La baguette de pain en vente à 29 centimes d'euros dans les hypermarchés Leclerc a fait réagir. Pour Simon, boulanger près de Morteau dans le Haut-Doubs, les deux produits sont incomparables.
Le 11 janvier dernier, le patron de Leclerc annonçait la vente dans ses hypermarchés d'une baguette de pain à 29 centimes d'euros. Cela fait réagir les boulangers et notamment Simon Viennet, 32 ans. Avec son frère Rémy, ils dirigent 34 salariés dans ses trois boulangeries dont une à Villers-le-Lac (Doubs), à côté de Morteau. Pourquoi doit-il vendre ses pains plus cher que chez Leclerc ? Simon Viennet nous donne quelques clés pour comprendre comment il fixe son prix de vente.
Le risque, c'est de se retrouver avec une baguette qui n'a pas trop de goût, fade, neutre
Simon Viennet
Prix supérieurs pour une qualité supérieure
L'annonce des hypermarchés Leclerc, "C'est clairement un coup de communication et ça ne me fait ni chaud, ni froid", estime le maître-artisan. Il n'est pas trop préoccupé par leur concurrence : le Leclerc le plus proche est à 35 kilomètres à Pontarlier. Simon Viennet assume de travailler "9 à 10 heures par jour, dès 1h30 du matin" et d'avoir des prix de vente supérieurs à ceux du réseau de magasins. Chez lui, une baguette classique coûte 1 euro et cela peut aller jusqu'à 1,30 euro pour la baguette aux graines.
Pour fabriquer ses produits, ce boulanger a d'abord besoin de farine : "Elle représente 15 à 20 centimes sur chaque baguette". Il faut ensuite payer la trentaine d'employés. C'est pourquoi 50 centimes du prix de vente sont liés à la masse salariale. "Les supermarchés ont beaucoup de machines, donc il y a forcément moins de main d'oeuvre.
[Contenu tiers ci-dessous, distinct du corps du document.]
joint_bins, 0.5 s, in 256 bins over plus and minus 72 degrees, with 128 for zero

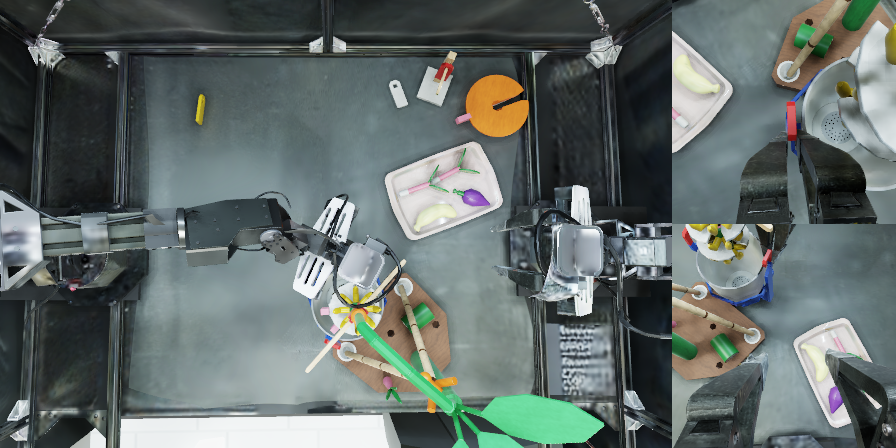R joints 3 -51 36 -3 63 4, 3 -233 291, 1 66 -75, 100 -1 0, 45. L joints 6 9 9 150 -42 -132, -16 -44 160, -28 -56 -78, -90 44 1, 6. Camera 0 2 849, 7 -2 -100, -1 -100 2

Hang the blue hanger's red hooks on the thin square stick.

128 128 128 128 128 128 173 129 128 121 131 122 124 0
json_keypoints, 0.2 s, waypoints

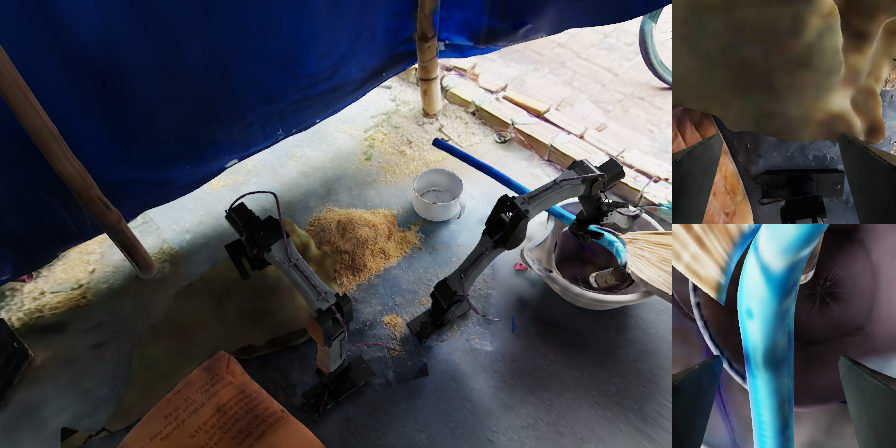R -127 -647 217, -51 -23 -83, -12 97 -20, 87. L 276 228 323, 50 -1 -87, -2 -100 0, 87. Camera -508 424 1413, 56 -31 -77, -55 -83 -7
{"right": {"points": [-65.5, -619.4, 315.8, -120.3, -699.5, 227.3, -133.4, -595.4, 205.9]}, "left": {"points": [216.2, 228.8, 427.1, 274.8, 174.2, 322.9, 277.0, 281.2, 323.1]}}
La production mécanisée leur permet de générer des marges plus élevées", précise le boulanger du Doubs.
Simon Viennet a beau être aidé par son équipe, ses efforts ne seraient rien sans énergie. "Nous utilisons un four à bois pour nos productions, donc la hausse des prix de l'électricité n'a pas eu d'importance pour nous", se réjouit l'artisan. Il n'empêche que cela a un coût. Le chef d'entreprise doit donc affecter "10 à 15 centimes sur la vente de chaque pain" pour payer les dépenses énergétiques.
Il reste enfin la trésorerie. En clair, il s'agit de ce que le boulanger gagne sur chaque pain vendu. Il est compris "entre 10 et 15 centimes d'euro sur chaque produit".
Méfiance sur le pain des grandes surfaces
Si Leclerc pratique ces prix cassés, c'est surtout parce qu'il négocie des contrats avantageux. À en croire Simon, qui durant sa formation a travaillé dans une importante fabrique de farine en région parisienne : "Les contrats portant notamment sur les farines sont négociés dès le début d'année, ce qui leur permet d'avoir des prix qui ne changent pas au cours de la saison".
Selon l'artisan, c'est ce qui fait que "les farines qu'ils utilisent soient entre deux et quatre fois moins chères que celles utilisées dans les boulangeries". D'après le boulanger, le consommateur doit être prudent : "Le risque, c'est de se retrouver avec une baguette qui n'a pas trop de goût, fade, neutre, contenant beaucoup d'adjuvants et d'améliorants pour faciliter la mécanisation".
Pour autant, Simon Viennet ne clame pas avoir la baguette parfaite. Il reste humble : "Avant d'être un artisan, on est d'abord un apprenti. Ce qui veut dire qu'il faut accepter aussi une part d'erreur dans la production". Des erreurs qu'il compense par le bon accueil et les relations humaines : "En venant chez l'artisan, les gens veulent un pain de qualité. Le pain de qualité n'est rien s'il n'y a pas de bon accueil. S'il y a une erreur dans la production, la relation humaine vient en partie à bout de ça".
Au final, le boulanger de 32 ans ne s'estime pas inquiet. Bien au contraire, il est encore plus en forme pour affronter de nouveaux défis. Son père Jean-Luc, lui aussi maître-artisan, était "Meilleur Ouvrier de France" il y a quelques années. Il s'apprête à prendre sa retraite en juillet prochain, à 61 ans. Simon et Rémy Viennet ont donc du pain sur la planche pour tenir leur réputation.